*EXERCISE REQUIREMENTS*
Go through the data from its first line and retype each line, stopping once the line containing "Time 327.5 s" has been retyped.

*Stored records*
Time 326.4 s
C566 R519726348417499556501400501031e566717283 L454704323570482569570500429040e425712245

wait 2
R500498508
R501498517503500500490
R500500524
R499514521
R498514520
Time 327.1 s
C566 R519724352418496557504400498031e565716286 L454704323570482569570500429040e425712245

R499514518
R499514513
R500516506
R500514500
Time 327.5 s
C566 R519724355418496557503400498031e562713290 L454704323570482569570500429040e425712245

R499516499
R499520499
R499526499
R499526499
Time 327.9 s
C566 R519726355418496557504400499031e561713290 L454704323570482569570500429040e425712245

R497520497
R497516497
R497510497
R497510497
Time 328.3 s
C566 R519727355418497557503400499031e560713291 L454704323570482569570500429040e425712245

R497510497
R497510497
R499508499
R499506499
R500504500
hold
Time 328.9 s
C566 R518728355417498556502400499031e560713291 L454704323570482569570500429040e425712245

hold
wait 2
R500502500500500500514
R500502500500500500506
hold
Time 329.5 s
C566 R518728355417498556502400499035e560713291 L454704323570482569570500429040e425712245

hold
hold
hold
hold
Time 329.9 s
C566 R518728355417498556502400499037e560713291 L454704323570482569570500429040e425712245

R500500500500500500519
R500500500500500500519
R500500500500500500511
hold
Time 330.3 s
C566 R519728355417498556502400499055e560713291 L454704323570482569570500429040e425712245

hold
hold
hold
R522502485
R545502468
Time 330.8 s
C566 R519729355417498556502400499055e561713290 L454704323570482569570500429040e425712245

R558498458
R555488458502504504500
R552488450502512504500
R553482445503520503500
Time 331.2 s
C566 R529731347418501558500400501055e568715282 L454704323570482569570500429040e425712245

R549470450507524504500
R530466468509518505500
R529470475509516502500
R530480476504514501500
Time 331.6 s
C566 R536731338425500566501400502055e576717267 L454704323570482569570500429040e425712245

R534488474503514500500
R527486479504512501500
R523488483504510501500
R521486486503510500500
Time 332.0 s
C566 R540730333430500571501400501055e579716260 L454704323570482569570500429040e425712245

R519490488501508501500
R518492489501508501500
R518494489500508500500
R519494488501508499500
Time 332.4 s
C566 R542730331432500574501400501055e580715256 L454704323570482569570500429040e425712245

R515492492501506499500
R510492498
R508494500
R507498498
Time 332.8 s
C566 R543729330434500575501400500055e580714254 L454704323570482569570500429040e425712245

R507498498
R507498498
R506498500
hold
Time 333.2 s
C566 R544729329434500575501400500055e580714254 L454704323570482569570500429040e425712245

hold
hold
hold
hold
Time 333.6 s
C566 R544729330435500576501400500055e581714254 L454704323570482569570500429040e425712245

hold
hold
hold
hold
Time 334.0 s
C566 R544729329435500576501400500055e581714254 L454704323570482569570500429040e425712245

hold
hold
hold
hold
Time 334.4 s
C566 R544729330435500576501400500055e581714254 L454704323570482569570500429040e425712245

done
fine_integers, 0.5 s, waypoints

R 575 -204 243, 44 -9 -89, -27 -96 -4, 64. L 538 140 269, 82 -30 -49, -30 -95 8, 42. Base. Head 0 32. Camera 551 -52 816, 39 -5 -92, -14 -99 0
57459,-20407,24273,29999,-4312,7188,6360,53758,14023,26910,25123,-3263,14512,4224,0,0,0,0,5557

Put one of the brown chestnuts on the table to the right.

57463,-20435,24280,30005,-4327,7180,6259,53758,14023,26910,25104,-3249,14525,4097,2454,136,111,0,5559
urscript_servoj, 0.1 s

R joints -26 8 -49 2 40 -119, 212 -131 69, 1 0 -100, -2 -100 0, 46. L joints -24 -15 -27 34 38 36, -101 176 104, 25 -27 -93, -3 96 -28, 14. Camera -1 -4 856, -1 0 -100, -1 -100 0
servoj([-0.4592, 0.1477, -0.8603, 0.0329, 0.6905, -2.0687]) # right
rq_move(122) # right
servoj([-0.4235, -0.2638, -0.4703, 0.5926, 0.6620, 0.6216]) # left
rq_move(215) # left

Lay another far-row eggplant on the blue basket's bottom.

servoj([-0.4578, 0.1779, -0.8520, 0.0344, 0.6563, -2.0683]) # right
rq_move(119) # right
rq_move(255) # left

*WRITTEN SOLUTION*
Time 326.4 s
C566 R519726348417499556501400501031e566717283 L454704323570482569570500429040e425712245

wait 2
R500498508
R501498517503500500490
R500500524
R499514521
R498514520
Time 327.1 s
C566 R519724352418496557504400498031e565716286 L454704323570482569570500429040e425712245

R499514518
R499514513
R500516506
R500514500
Time 327.5 s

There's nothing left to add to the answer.